Overall, as the hon. Gentleman knows, targeting social need remains one of the three priorities of Government policy. If he thinks that one can order tourists to go in certain directions, I do not think that he understands fully what happens in the tourist trade. We can attract tourists to Northern Ireland, but we cannot force them to visit specific places. We are trying to ensure that tourists visit all around Northern Ireland.

Mr. Peter Robinson

Did the Minister read the remarks of the Republic of Ireland's Minister for Tourism on the branding Ireland initiative? He said that he detected political benefits in such an initiative. Will the Minister assure the House—I understood that it was Government policy—that no all-Ireland tourist structure will be set up without the consent of the people of Northern Ireland? I should like to praise the Northern Ireland tourist board—with which I have worked very closely over the past year—for the high professionalism, drive and enthusiasm that it has demonstrated.
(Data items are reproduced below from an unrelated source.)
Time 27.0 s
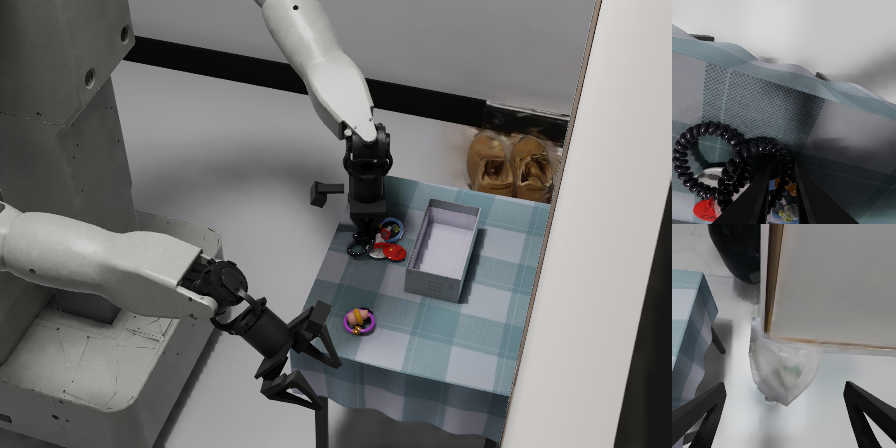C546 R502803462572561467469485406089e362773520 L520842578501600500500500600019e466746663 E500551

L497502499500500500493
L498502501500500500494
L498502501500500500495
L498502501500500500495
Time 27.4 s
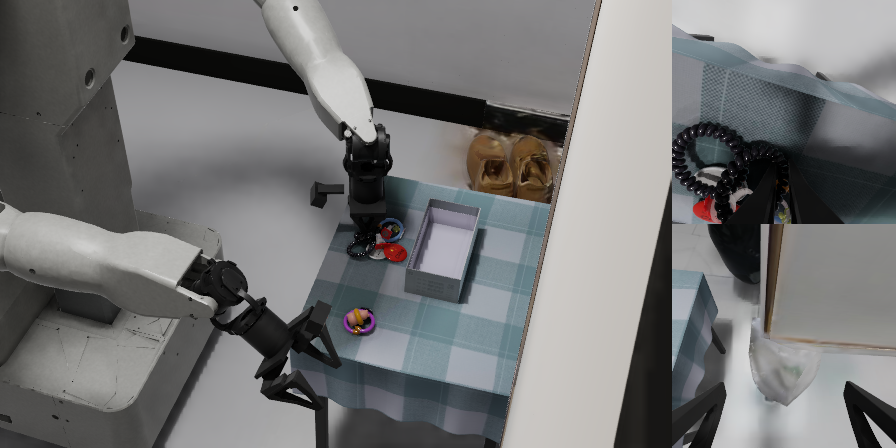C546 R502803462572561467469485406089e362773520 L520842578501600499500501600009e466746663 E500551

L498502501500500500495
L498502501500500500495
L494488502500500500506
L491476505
If the Provisional IRA would call a complete and permanent cessation of violence, it would allow tourism to make a real contribution to our economy.

Mr. Ancram

On the second point, I agree with the hon. Member and, indeed, I made the same point earlier. I hope that that message is heard loud and clear throughout Northern Ireland in all parts of the community from which violence can come.

I know that the hon. Gentleman has strong views on the initiative, but it is a great opportunity for the two parts of the island of Ireland to co-operate on tourism, to their mutual benefit. At a cost of some £500,000 over three to five years, it is likely to secure 720 jobs and to earn £27 million extra. That is good value for money in anyone's terms.